TIL Microservice vs Monolith
POSTED ON:
TAGS: architecture dev
I've been debating over the past few months how to approach a big project at work.
The major consideration is if I go Microservice, or if I go Monolith.
What are Microservices?
Microservices are pieces of software (often just isolated functions) that do a single, tiny, independent part of a bigger application. If your application were a big company, each employee would be a microservice, each playing their own specific and small role, working alongside but independently from their coworkers. This lets you make changes to individual microservices without affecting the rest of the application. In a big company replacing or retasking one employee in a large team would probably not affect the rest of the company all that much.
via [API vs. Microservices: A Beginners Guide to Understand]

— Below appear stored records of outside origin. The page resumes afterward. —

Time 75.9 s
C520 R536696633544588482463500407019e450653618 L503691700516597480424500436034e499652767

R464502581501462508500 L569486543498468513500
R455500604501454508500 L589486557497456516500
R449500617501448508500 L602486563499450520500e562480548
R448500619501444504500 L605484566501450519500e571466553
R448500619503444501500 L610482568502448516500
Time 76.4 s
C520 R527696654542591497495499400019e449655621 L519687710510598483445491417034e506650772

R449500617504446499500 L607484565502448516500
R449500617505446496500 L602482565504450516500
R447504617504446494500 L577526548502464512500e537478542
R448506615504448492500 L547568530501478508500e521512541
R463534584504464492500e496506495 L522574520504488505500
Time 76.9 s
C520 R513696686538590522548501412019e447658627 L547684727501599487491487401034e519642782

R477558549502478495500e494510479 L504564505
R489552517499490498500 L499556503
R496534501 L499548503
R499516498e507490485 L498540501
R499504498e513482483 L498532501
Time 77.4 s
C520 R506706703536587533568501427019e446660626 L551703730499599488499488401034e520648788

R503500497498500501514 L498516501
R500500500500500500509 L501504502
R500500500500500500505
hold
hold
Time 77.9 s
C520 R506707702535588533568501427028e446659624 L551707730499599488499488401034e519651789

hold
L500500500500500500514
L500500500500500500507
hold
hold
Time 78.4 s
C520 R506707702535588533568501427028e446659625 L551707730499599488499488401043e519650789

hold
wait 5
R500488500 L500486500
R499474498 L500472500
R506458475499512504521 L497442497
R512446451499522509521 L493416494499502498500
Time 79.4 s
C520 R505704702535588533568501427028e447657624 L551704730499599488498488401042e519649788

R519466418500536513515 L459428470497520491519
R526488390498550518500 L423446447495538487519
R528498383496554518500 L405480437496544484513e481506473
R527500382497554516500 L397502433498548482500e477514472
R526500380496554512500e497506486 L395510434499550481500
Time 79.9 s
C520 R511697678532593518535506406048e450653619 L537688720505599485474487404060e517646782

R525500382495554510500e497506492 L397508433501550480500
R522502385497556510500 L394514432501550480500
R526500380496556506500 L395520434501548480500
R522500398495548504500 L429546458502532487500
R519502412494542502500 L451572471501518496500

(https://snipcart.com/blog/microservices-vs-api)
The benefits:
-
Microservices shine when you have to distribute the work across teams with different release schedules, different techs maybe, different processes. ref
-
You can quickly depreciate and remove unused parts. Netflix keep the old instance with the previous version running until it doesn't receive any calls, then it gets dismantled. ref
-
If one microservice goes down, the damage is isolated to only that instance.
-
Microservices aka separate processes provides forced boundaries between code. ref
-
Geographically dispersed teams; differences in security and auditing requirements across services; differences in technology (certain domains have better tooling in particular languages); and differences in the pace of release cycles are all examples of where a micro service architecture might be useful, and I’m sure there are many more use cases. ref
As for monoliths:
- When you have a small dev team, focus on modular components run as a monolith, and you will save yourself, time, money, and many headaches. If it's built modular enough, you'll be able to microservice it later as needed. ref
Not much needs to be said that wasn't covered above.
The end result #
Microservices exist to scale developers. Only when you face issues from too many devs working on the same repo are microservices a viable option. Until then, until you hit those problems you should use a monolith. ref
I landed on this as my answer.
You can do way more damage setting up a microservice architecture incorrectly in the long run than a really bad monolith.